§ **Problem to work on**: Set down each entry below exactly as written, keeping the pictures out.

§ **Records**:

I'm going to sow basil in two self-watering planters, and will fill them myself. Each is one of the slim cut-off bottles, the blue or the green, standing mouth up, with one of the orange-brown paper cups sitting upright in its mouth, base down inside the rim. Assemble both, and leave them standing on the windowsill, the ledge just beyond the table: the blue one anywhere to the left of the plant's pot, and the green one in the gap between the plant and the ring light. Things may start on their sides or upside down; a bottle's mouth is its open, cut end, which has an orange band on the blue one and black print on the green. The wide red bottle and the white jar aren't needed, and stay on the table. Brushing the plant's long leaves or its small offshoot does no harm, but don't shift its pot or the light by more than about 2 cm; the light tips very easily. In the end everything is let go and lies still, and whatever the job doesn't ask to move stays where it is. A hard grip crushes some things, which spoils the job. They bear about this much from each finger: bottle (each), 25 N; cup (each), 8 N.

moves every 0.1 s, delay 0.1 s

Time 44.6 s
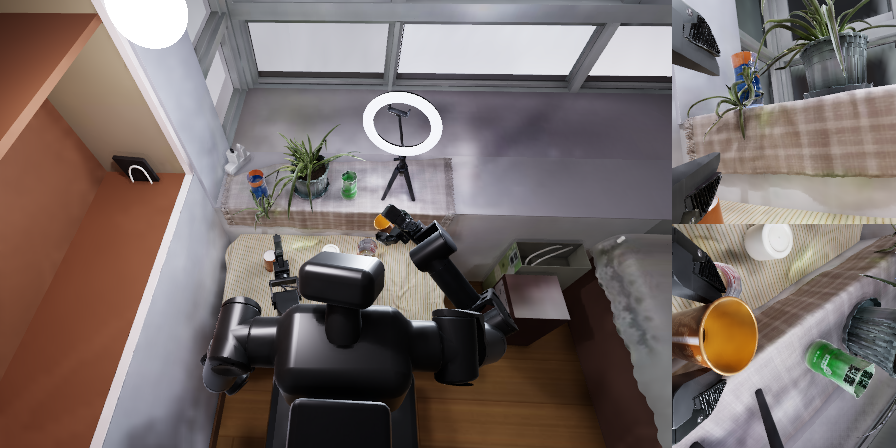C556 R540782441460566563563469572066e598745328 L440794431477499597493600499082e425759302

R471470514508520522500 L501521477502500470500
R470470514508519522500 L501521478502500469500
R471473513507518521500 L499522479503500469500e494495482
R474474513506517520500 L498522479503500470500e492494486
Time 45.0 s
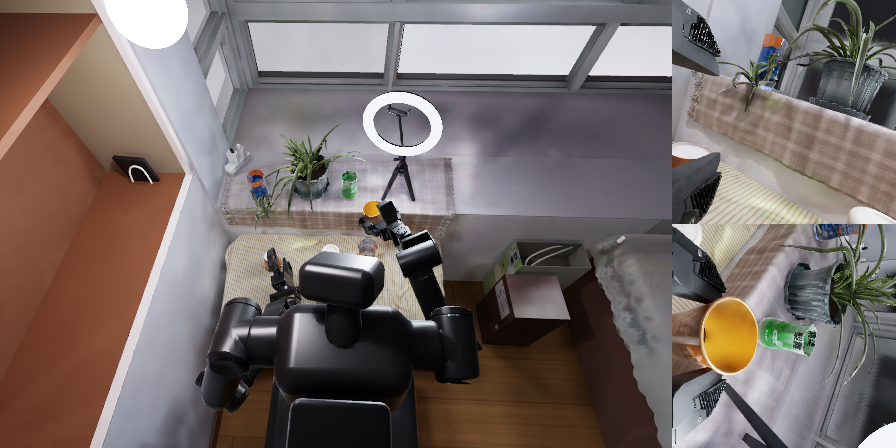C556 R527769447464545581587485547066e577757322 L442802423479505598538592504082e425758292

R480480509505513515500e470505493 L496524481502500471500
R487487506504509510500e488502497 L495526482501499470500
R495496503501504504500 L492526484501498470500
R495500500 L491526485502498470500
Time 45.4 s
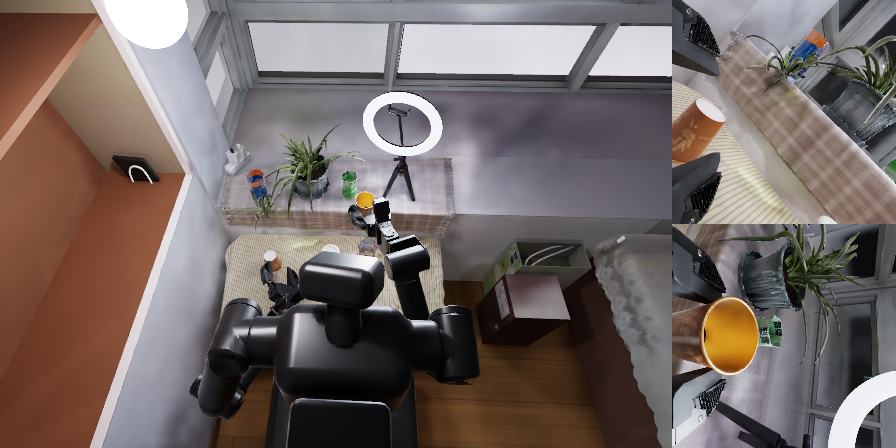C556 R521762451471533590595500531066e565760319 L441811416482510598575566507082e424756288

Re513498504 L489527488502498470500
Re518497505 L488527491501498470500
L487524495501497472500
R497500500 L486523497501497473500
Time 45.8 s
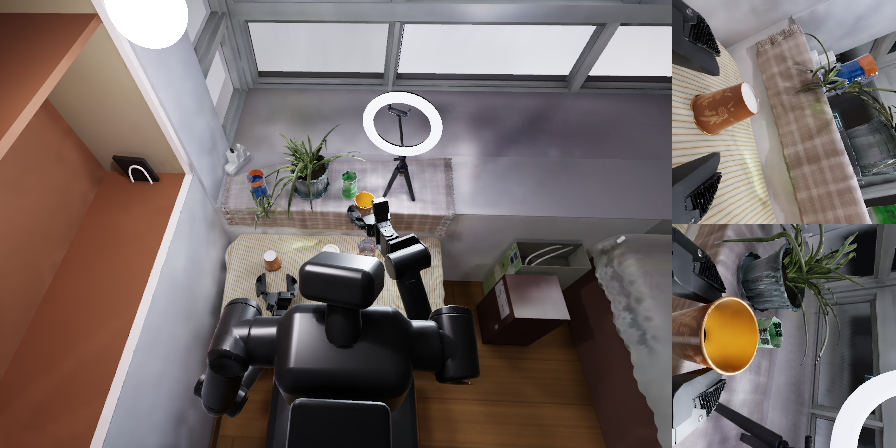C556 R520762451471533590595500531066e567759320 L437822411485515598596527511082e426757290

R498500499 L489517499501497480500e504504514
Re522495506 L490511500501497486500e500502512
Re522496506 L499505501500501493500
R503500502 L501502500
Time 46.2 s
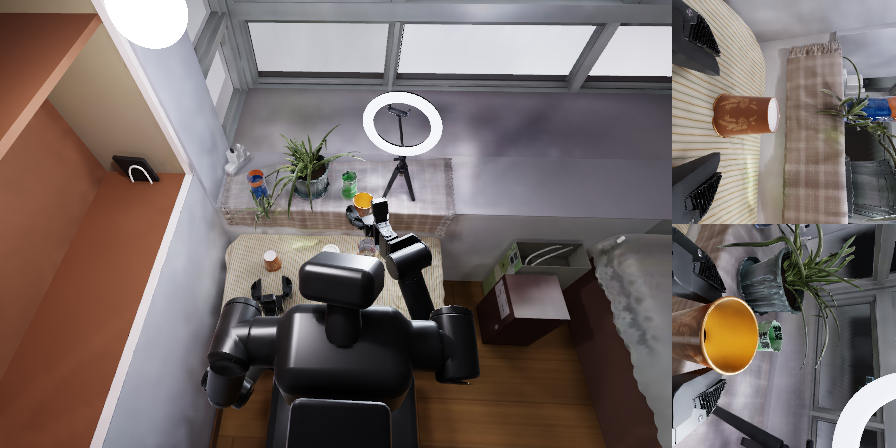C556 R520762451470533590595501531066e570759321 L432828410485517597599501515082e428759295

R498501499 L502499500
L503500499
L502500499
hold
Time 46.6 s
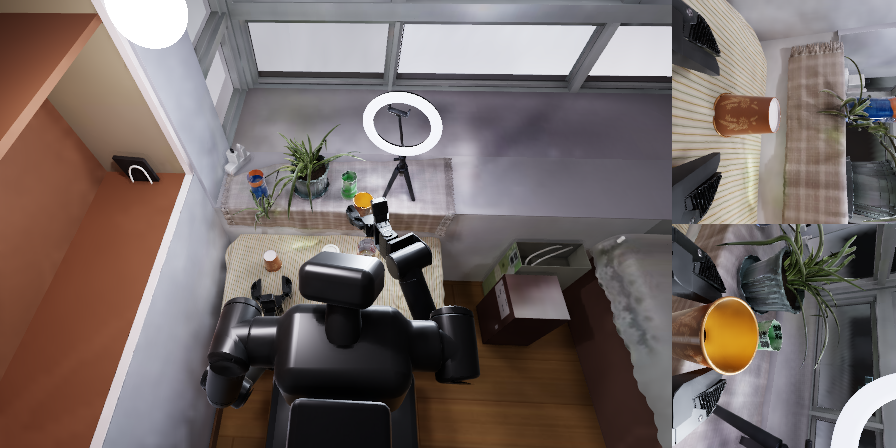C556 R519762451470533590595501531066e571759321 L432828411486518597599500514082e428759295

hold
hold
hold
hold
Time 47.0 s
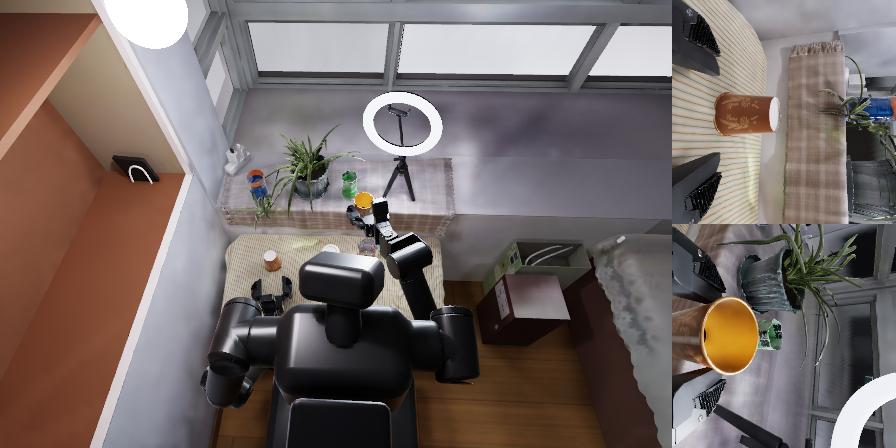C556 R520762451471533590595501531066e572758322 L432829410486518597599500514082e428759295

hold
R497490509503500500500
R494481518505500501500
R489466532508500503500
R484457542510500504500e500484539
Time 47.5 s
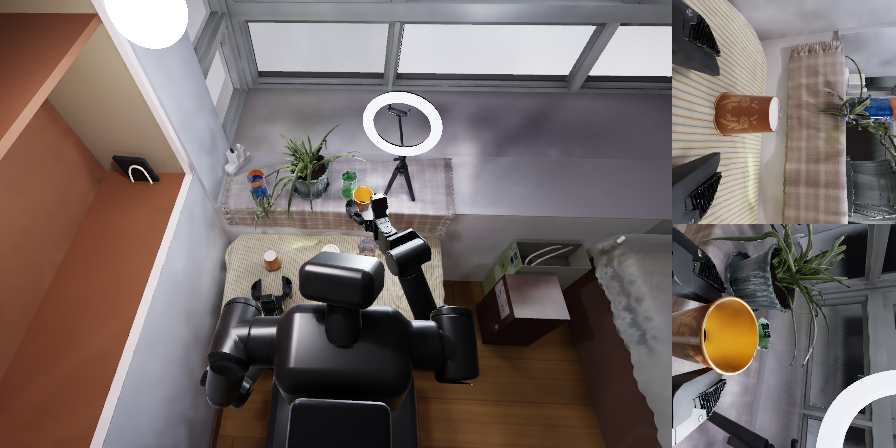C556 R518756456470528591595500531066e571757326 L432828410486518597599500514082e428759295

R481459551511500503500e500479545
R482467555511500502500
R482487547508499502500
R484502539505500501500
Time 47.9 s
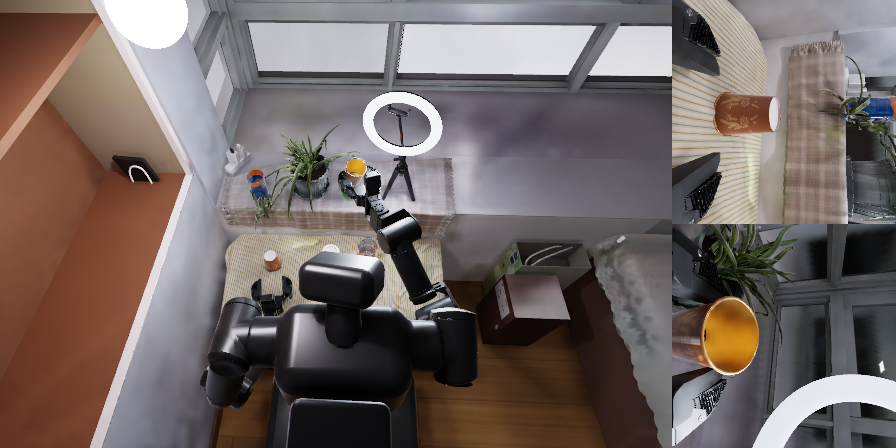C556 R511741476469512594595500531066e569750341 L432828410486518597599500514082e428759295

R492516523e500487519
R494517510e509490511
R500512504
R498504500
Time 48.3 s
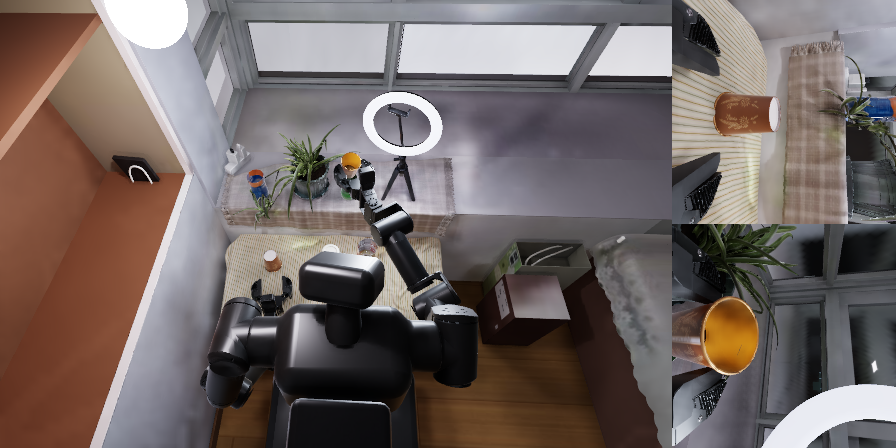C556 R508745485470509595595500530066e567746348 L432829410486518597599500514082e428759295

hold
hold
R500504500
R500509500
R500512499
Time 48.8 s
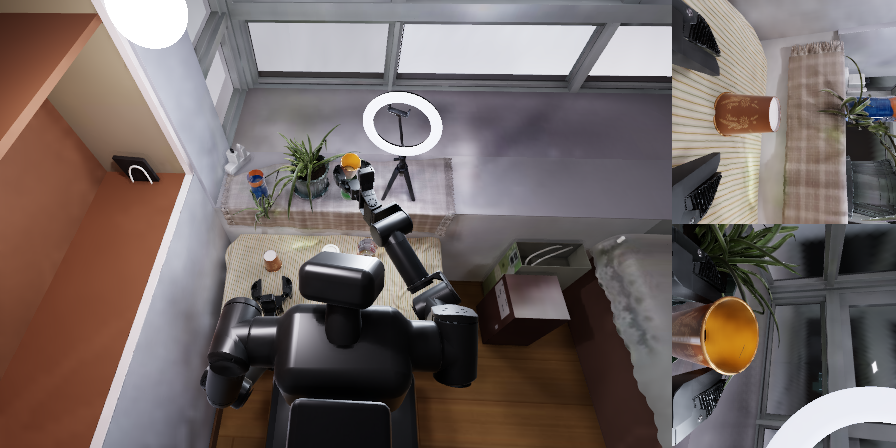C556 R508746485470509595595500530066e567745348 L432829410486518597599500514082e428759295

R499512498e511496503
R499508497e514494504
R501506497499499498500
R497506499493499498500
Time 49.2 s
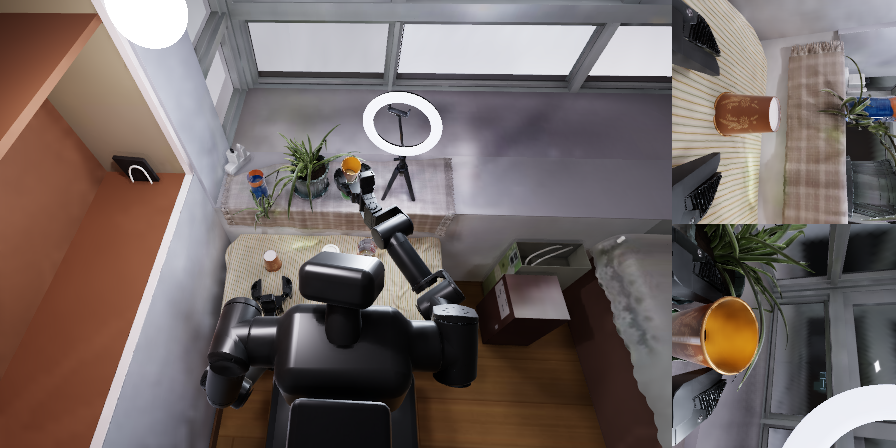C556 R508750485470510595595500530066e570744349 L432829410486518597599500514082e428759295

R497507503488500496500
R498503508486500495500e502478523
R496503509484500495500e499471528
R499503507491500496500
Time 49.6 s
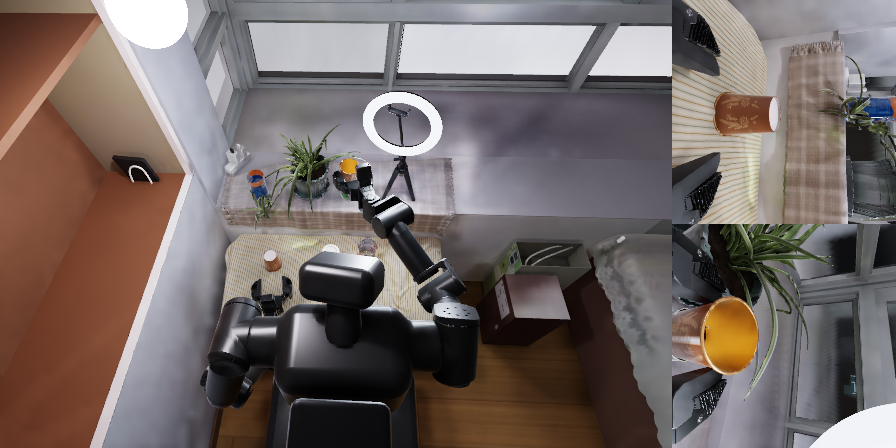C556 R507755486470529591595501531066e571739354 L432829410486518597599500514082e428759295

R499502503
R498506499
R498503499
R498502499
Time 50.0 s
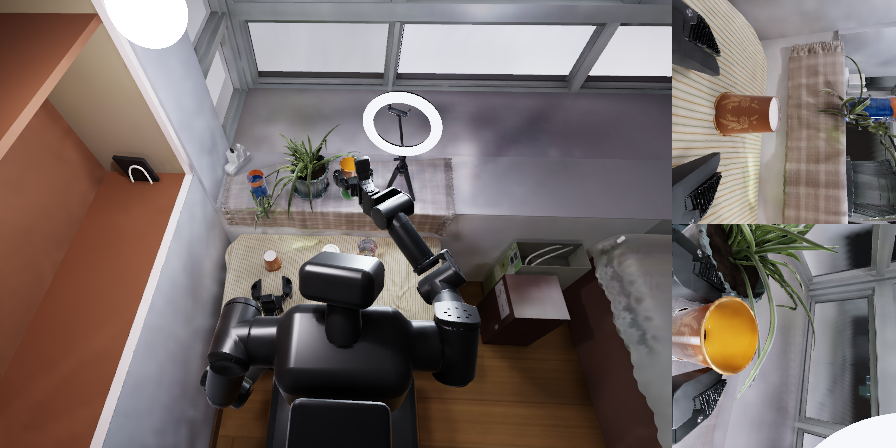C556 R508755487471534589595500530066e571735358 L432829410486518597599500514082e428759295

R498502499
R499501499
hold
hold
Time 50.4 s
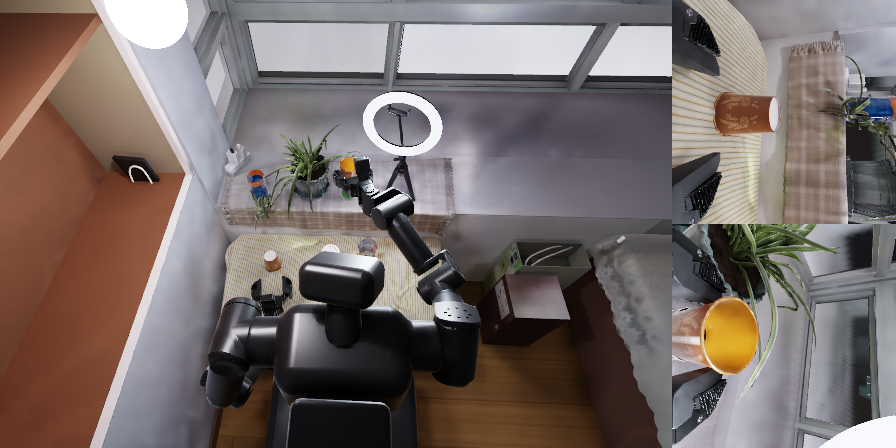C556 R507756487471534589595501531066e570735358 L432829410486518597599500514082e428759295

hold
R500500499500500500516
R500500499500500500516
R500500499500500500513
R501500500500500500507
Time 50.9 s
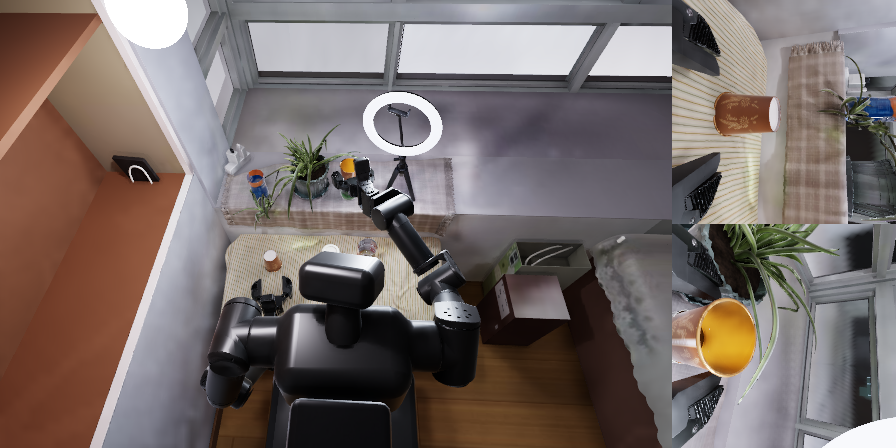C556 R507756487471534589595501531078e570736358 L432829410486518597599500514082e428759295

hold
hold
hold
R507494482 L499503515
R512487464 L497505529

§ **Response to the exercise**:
I'm going to sow basil in two self-watering planters, and will fill them myself. Each is one of the slim cut-off bottles, the blue or the green, standing mouth up, with one of the orange-brown paper cups sitting upright in its mouth, base down inside the rim. Assemble both, and leave them standing on the windowsill, the ledge just beyond the table: the blue one anywhere to the left of the plant's pot, and the green one in the gap between the plant and the ring light. Things may start on their sides or upside down; a bottle's mouth is its open, cut end, which has an orange band on the blue one and black print on the green. The wide red bottle and the white jar aren't needed, and stay on the table. Brushing the plant's long leaves or its small offshoot does no harm, but don't shift its pot or the light by more than about 2 cm; the light tips very easily. In the end everything is let go and lies still, and whatever the job doesn't ask to move stays where it is. A hard grip crushes some things, which spoils the job. They bear about this much from each finger: bottle (each), 25 N; cup (each), 8 N.

moves every 0.1 s, delay 0.1 s

Time 44.6 s
C556 R540782441460566563563469572066e598745328 L440794431477499597493600499082e425759302

R471470514508520522500 L501521477502500470500
R470470514508519522500 L501521478502500469500
R471473513507518521500 L499522479503500469500e494495482
R474474513506517520500 L498522479503500470500e492494486
Time 45.0 s
C556 R527769447464545581587485547066e577757322 L442802423479505598538592504082e425758292

R480480509505513515500e470505493 L496524481502500471500
R487487506504509510500e488502497 L495526482501499470500
R495496503501504504500 L492526484501498470500
R495500500 L491526485502498470500
Time 45.4 s
C556 R521762451471533590595500531066e565760319 L441811416482510598575566507082e424756288

Re513498504 L489527488502498470500
Re518497505 L488527491501498470500
L487524495501497472500
R497500500 L486523497501497473500
Time 45.8 s
C556 R520762451471533590595500531066e567759320 L437822411485515598596527511082e426757290

R498500499 L489517499501497480500e504504514
Re522495506 L490511500501497486500e500502512
Re522496506 L499505501500501493500
R503500502 L501502500
Time 46.2 s
C556 R520762451470533590595501531066e570759321 L432828410485517597599501515082e428759295

R498501499 L502499500
L503500499
L502500499
hold
Time 46.6 s
C556 R519762451470533590595501531066e571759321 L432828411486518597599500514082e428759295

hold
hold
hold
hold
Time 47.0 s
C556 R520762451471533590595501531066e572758322 L432829410486518597599500514082e428759295

hold
R497490509503500500500
R494481518505500501500
R489466532508500503500
R484457542510500504500e500484539
Time 47.5 s
C556 R518756456470528591595500531066e571757326 L432828410486518597599500514082e428759295

R481459551511500503500e500479545
R482467555511500502500
R482487547508499502500
R484502539505500501500
Time 47.9 s
C556 R511741476469512594595500531066e569750341 L432828410486518597599500514082e428759295

R492516523e500487519
R494517510e509490511
R500512504
R498504500
Time 48.3 s
C556 R508745485470509595595500530066e567746348 L432829410486518597599500514082e428759295

hold
hold
R500504500
R500509500
R500512499
Time 48.8 s
C556 R508746485470509595595500530066e567745348 L432829410486518597599500514082e428759295

R499512498e511496503
R499508497e514494504
R501506497499499498500
R497506499493499498500
Time 49.2 s
C556 R508750485470510595595500530066e570744349 L432829410486518597599500514082e428759295

R497507503488500496500
R498503508486500495500e502478523
R496503509484500495500e499471528
R499503507491500496500
Time 49.6 s
C556 R507755486470529591595501531066e571739354 L432829410486518597599500514082e428759295

R499502503
R498506499
R498503499
R498502499
Time 50.0 s
C556 R508755487471534589595500530066e571735358 L432829410486518597599500514082e428759295

R498502499
R499501499
hold
hold
Time 50.4 s
C556 R507756487471534589595501531066e570735358 L432829410486518597599500514082e428759295

hold
R500500499500500500516
R500500499500500500516
R500500499500500500513
R501500500500500500507
Time 50.9 s
C556 R507756487471534589595501531078e570736358 L432829410486518597599500514082e428759295

hold
hold
hold
R507494482 L499503515
R512487464 L497505529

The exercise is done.